Growth report suggests Washington County build up, not out

October 20, 2008|By JOSHUA BOWMAN

WASHINGTON COUNTY -- Build up, not out.

It is the essential tenet of a report released recently by a committee tasked with reviewing growth policies in Washington County's most urban areas.

The report, created by the Urban Growth Area Advisory Committee, suggests ways in which the Washington County Commissioners can steer new development to what is called the urban growth area, which circles the City of Hagerstown and the county's larger towns.

The report recommends raising limits on building height and density in the growth area.

It advocates "mixed-use" zones that would, for example, allow restaurants and condos in the same building.

It also suggests creating a transferable development rights (TDR) program, which would let rural landowners sell their development rights to landowners in urban areas.


"They were dealing primarily with the question of 'how do we focus growth in the (urban growth area) instead of in the rural areas?'" said Michael C. Thompson, the county's planning director.

The most eagerly anticipated section of the committee's report, recommendations on rezoning individual land parcels in the urban growth area, is not yet complete.

Thompson said the group is still working on those recommendations, which could be finished by the end of the year.

Rezonings would have to be approved by the Washington County Commissioners and would be subject to public hearings.

Reaction to the report varied last week among the County Commissioners.

Several commissioners said they had not read the report.

Commissioners President John F. Barr said he preferred not to comment because he had not read the entire report.

Commissioner William J. Wivell also said he had not read the report, but was receptive to the idea of creating a TDR program, which would allow urban landowners to build beyond density limits if they purchase development rights from rural landowners.

The program, which is used in other counties, is designed to steer growth from rural areas to urban areas.

"I am a proponent of TDR programs generally," Wivell said. "But there are certain complexities in them."

He said the last time a TDR program was considered, the county was not building to allowable densities, which would negate the need for landowners to pay for extra density.

Commissioner Kristin B. Aleshire said the committee should have considered current limits on wastewater capacity when drafting the report.

Instead, the committee says the commissioners "should not allow the current limits on wastewater capacity (to) dictate the zoning densities throughout the (urban growth area)."

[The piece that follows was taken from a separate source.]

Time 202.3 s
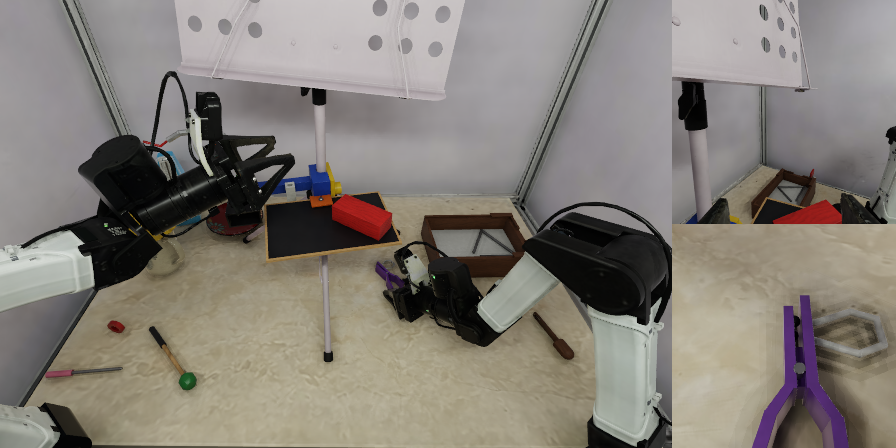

"How can you ignore the most limiting factor that you can measure your future growth by?" Aleshire said.

Thompson, who advised the committee but was not a member, said the committee did not consider water and sewer capacity because the report was meant strictly to deal with long-term land use.

"Limits will play a part, and it has an impact on things right now. But you're looking at a 20- to 30-year plan. It does not mean that everybody's ignoring capacity issues," Thompson said.